Sunday, July 29, 2012

Peanut Butter Brownie Cupcakes

So, I bought a new muffin scoop.  And I'm an emotional brownie batter-eater.  And it's been a draining week.  AKA it's time for PEANUT BUTTER BROWNIE CUPCAKES!

Cupcakes:


1 stick of butter
3 squares Baker’s chocolate
2 cups sugar
4 eggs
1 cup flour
2 tablespoons cocoa powder
1 teaspoon vanilla extract
1 cup chocolate chips

Preheat oven to 350F.

Melt butter and baking sqaures in a double boiler. Add in sugar and vanilla and beat until fluffy. Add in eggs, beating one at a time. Add flour and cocoa powder and stir just until combined. Fold in chocolate chips.

Fill a muffin tin with muffin liners and fill each liner using a #20 scoop. Bake for 20-25 minutes, or until brownie is set. The top with be a bit crunchy and the insides will be fudgey.

Peanut Butter Ganache:


1/2 cup heavy cream
5 oz (1/2 package) Reese's peanut butter chips

Heat heavy cream to a simmer.  Pour over chips.  Let sit for a few minutes, then stir until smooth.

Chocolate Fudge Frosting:


4 ounces  unsweetened chocolate, coarsely chopped
1 cup unsalted butter, room temperature
1 1/3 cups powdered sugar sugar, sifted
1 teaspoons pure vanilla extract

Melt chocolate in a double boiler; cool to room temperature.  Beat butter until creamy; add in vanilla extract.  Beat in powdered sugar, a little at a time.  Add in melted chocolate and stir until combined. 

Cupcake Assembly:

Core cupcakes using a cupcake corer or paring knife.  Fill with peanut butter ganache.  Decorate using fudge frosting, sprinkles, peanut butter chips, peanut butter cups, and/or chocolate chips.   




Inspiration:


Wednesday, July 18, 2012

Cashew Thumbprint Cookies (Happy Birthday, Tyke!)

 Cashew, our "oops, we got a third" cat, turns one this July.  He was a street kitten back in the day, and he certainly still has an appetite like he's eating from restaurant dumpsters.  Happy 1st Birthday to our little Tyke!




Cashew Thumbprint Cookies

AKA "these are like the best cookies ever" cookies

(adapted from The Ultimate Peanut Butter Book by Bruce Weinstein & Mark Scarbrough)

1 stick (8 Tbs) cool unsalted butter, cut into chunks
6 Tbs creamy cashew butter
1/3 cup packed light brown sugar
1/4 cup granulated sugar
2 large egg yolks, at room temperature
2 tsp vanilla extract
1 cup all-purpose flour (or GF flour)
1/4 tsp salt, optional
2 large egg whites, lightly beaten in a small bowl
1 1/2 cups finely ground, roasted cashews, placed on a large plate
1/2 cup jelly, flavor of choice

Preheat oven to 375F.  Line 2 baking sheets with silicone baking mat or parchment paper and set aside.

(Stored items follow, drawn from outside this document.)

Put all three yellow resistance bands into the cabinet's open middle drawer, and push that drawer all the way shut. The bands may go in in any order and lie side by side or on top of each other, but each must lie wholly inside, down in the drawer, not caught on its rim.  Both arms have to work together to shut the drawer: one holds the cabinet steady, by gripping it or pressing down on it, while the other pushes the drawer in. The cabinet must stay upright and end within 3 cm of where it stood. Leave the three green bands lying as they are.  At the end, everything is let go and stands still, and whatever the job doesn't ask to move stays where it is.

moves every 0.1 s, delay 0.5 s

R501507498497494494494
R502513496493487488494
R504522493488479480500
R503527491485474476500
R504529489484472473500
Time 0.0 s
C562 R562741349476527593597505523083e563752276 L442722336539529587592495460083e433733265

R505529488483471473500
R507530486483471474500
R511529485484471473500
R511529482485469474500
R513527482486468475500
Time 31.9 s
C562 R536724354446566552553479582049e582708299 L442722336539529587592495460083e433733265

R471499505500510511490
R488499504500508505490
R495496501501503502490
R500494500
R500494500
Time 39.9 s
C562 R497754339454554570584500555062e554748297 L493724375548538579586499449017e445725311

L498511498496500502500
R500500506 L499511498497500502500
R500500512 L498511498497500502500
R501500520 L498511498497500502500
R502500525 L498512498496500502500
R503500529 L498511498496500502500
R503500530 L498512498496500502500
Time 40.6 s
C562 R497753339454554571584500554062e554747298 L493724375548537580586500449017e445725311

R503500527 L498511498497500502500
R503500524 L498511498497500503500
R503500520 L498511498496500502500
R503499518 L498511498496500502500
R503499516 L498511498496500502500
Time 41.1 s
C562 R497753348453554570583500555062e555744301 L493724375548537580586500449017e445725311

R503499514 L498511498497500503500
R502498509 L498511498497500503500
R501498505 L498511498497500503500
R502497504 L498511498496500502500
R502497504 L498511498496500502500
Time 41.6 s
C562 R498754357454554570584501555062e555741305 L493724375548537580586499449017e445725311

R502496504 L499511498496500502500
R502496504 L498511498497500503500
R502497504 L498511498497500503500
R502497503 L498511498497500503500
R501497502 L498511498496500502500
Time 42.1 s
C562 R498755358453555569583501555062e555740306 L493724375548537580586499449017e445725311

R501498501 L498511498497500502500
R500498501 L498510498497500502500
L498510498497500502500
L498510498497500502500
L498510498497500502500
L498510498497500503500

Beat the butter and cashew butter in a large bowl with an electric mixer at medium speed until light and creamy, about 1 minute.  Add the brown sugar and granulated sugar; continue beating until light and pale brown, about 2 minutes, scraping down the sides of the bowl with a rubber spatula as necessary.  Beat in the egg yolks and vanilla until smooth.  Add the flour and salt, if using, until combined.

Scoop cookie dough (I use a #40 scooper), dip it fully in the beaten egg whites, then roll in the ground cashews.  Place on the prepared baking sheet.  Continue making the cookies, spacing them about 2" apart.

Bake for 10 minutes, then take the tray out of the oven.  Use the handle of a wooden spoon to make a small indentation in each cookie without pressing to the baking sheet underneath.  Place 1 tsp jelly in each indentation.  Return the baking sheet to the oven and continue taking until the cookies have dry, firm edges, are lightly browned, and the jelly has melted, about 10 more minutes.  Cook the cookies on the baking sheet for 2 minutes, then transfer to a wire rack to cool completely.  The cookies can be stored in an airtight container, between sheets of wax paper, for up to 3 days.  Makes 1.5 dozen.